Generalizable Multi-aspect Text Evaluation via Augmented Instruction Tuning with Auxiliary Evaluation Aspects

Core Concepts
X-EVAL, a two-stage instruction tuning framework, can evaluate text in both seen and unseen aspects customized by end users.
The paper introduces X-EVAL, a two-stage instruction tuning framework for multi-aspect text evaluation. The first stage aims to equip the model with the ability to follow instructions to perform diverse evaluation tasks, including scoring, comparison, ranking, and Boolean QA. The second stage further enhances the model by exploiting the connections between fine-grained evaluation aspects. It incorporates the evaluation results of a set of auxiliary aspects into the instructions to provide clues for evaluating the target aspect and encourage consistent evaluations across multiple aspects. To support the training of X-EVAL, the authors collect ASPECTINSTRUCT, the first instruction tuning dataset tailored for multi-aspect NLG evaluation spanning 27 diverse evaluation aspects with 65 tasks. They also devise an augmentation strategy that converts human rating annotations into diverse forms of NLG evaluation tasks. Extensive experiments across three essential categories of NLG tasks - dialogue generation, summarization, and data-to-text - coupled with 21 aspects in meta-evaluation, demonstrate that X-EVAL enables even a lightweight language model to achieve a comparable if not higher correlation with human judgments compared to the state-of-the-art NLG evaluators like GPT-4.
The proposed X-EVAL framework achieves a Spearman correlation of 0.605 on the Topical-Chat dialogue evaluation dataset, outperforming the state-of-the-art GPT-based evaluators. On the SummEval summarization dataset, X-EVAL achieves an averaged Spearman correlation of 0.480 across four aspects, surpassing the lightweight baselines and matching the performance of GPT-3.5-based evaluator. On the data-to-text generation task, X-EVAL outperforms all the lightweight baselines with an averaged Spearman correlation of 0.303.
"To obtain a more comprehensive assessment of text quality, multi-aspect evaluation (Fabbri et al., 2021) has been proposed to evaluate the generated text from multiple fine-grained evaluation aspects, such as fluency and consistency." "Recent studies (Fu et al., 2023; Liu et al., 2023) harness proprietary LLMs to perform fine-grained evaluation in a zero-shot manner. However, due to the closed-source nature, these evaluation metrics suffer from issues of reproducibility and are prohibitively expensive."

Deeper Inquiries

How can the proposed X-EVAL framework be extended to support multi-lingual text evaluation?

To extend the X-EVAL framework for multi-lingual text evaluation, several steps can be taken: Dataset Expansion: Collecting multi-lingual datasets with annotations for various evaluation aspects in different languages. Language Model Training: Fine-tuning language models on multi-lingual data to understand and generate text in multiple languages. Instruction Tuning: Adapting the instruction tuning process to include instructions in different languages for evaluating text. Aspect Verbalization: Developing verbalizers for evaluation aspects in multiple languages to incorporate them into the evaluation process. Inference Pipeline: Modifying the inference pipeline to handle multi-lingual inputs and outputs for a comprehensive evaluation.

What are the potential limitations of the current instruction-based approach, and how can they be addressed to further improve the generalization ability?

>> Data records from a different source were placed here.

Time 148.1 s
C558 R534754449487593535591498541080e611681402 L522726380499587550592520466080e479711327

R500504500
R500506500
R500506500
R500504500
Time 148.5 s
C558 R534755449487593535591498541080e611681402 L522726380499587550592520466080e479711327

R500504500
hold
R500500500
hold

Limitations of the instruction-based approach include: Error Propagation: Errors in auxiliary aspect evaluations can impact the final evaluation. Address by refining the auxiliary aspect selection strategy and improving the inference algorithm. Inference Efficiency: Multiple rounds of predictions for auxiliary aspects can increase computational costs. Improve efficiency by optimizing the inference process. Robustness: The model may not generalize well to all unseen aspects. Enhance robustness through more diverse training data and advanced model architectures. Language Dependency: The approach may be language-specific. Overcome by training on multi-lingual data and incorporating language-agnostic features.

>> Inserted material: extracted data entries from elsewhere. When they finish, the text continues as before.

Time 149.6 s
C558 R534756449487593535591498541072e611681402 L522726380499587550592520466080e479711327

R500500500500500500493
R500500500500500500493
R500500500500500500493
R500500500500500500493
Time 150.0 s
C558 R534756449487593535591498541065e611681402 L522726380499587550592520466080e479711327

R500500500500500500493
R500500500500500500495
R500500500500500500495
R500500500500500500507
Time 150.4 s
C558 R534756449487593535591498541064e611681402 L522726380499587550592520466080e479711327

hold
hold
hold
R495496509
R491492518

Given the observed connections between evaluation aspects, can we leverage knowledge distillation or meta-learning techniques to better capture the inter-dependencies and further boost the performance?

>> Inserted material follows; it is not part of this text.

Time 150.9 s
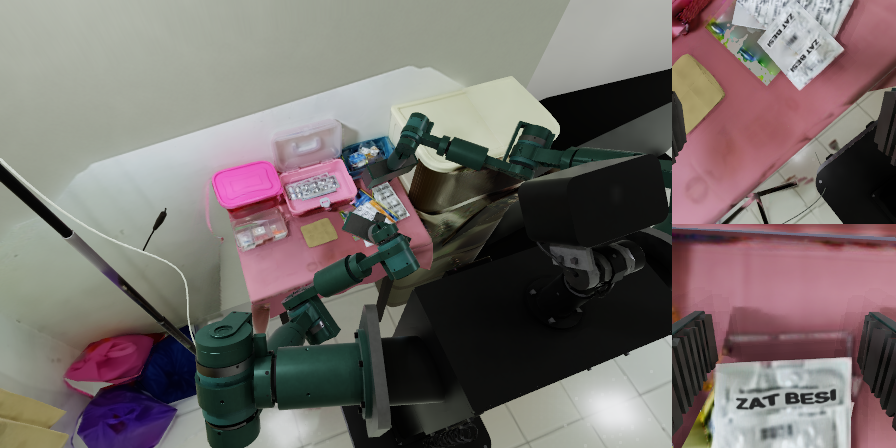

Knowledge distillation and meta-learning techniques can be beneficial in capturing inter-dependencies between evaluation aspects: Knowledge Distillation: Transfer knowledge from a larger model to a smaller one to improve generalization and performance. Meta-Learning: Adapt the model to new evaluation aspects quickly by meta-learning on a diverse set of tasks and aspects. Inter-Aspect Relationships: Develop models that explicitly learn the relationships between evaluation aspects to enhance performance and provide more nuanced evaluations. Continual Learning: Implement continual learning strategies to adapt the model over time and incorporate new knowledge about inter-dependencies between aspects.